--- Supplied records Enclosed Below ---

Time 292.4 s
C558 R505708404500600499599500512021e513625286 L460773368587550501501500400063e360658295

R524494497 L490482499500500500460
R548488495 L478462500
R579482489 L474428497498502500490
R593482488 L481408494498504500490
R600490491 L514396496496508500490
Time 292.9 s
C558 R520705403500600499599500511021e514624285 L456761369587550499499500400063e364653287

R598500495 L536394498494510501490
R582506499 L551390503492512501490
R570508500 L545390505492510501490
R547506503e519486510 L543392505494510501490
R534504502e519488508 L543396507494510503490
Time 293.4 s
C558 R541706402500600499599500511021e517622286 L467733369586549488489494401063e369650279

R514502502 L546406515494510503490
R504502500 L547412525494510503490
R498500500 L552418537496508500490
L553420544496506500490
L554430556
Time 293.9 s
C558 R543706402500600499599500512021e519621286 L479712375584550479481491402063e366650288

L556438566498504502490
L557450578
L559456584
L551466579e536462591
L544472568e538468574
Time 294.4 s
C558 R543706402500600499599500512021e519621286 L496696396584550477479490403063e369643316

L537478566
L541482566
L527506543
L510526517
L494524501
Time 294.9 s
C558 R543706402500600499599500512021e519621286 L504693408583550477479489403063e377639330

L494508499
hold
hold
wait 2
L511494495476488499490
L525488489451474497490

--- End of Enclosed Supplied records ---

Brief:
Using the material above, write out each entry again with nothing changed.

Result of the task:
Time 292.4 s
C558 R505708404500600499599500512021e513625286 L460773368587550501501500400063e360658295

R524494497 L490482499500500500460
R548488495 L478462500
R579482489 L474428497498502500490
R593482488 L481408494498504500490
R600490491 L514396496496508500490
Time 292.9 s
C558 R520705403500600499599500511021e514624285 L456761369587550499499500400063e364653287

R598500495 L536394498494510501490
R582506499 L551390503492512501490
R570508500 L545390505492510501490
R547506503e519486510 L543392505494510501490
R534504502e519488508 L543396507494510503490
Time 293.4 s
C558 R541706402500600499599500511021e517622286 L467733369586549488489494401063e369650279

R514502502 L546406515494510503490
R504502500 L547412525494510503490
R498500500 L552418537496508500490
L553420544496506500490
L554430556
Time 293.9 s
C558 R543706402500600499599500512021e519621286 L479712375584550479481491402063e366650288

L556438566498504502490
L557450578
L559456584
L551466579e536462591
L544472568e538468574
Time 294.4 s
C558 R543706402500600499599500512021e519621286 L496696396584550477479490403063e369643316

L537478566
L541482566
L527506543
L510526517
L494524501
Time 294.9 s
C558 R543706402500600499599500512021e519621286 L504693408583550477479489403063e377639330

L494508499
hold
hold
wait 2
L511494495476488499490
L525488489451474497490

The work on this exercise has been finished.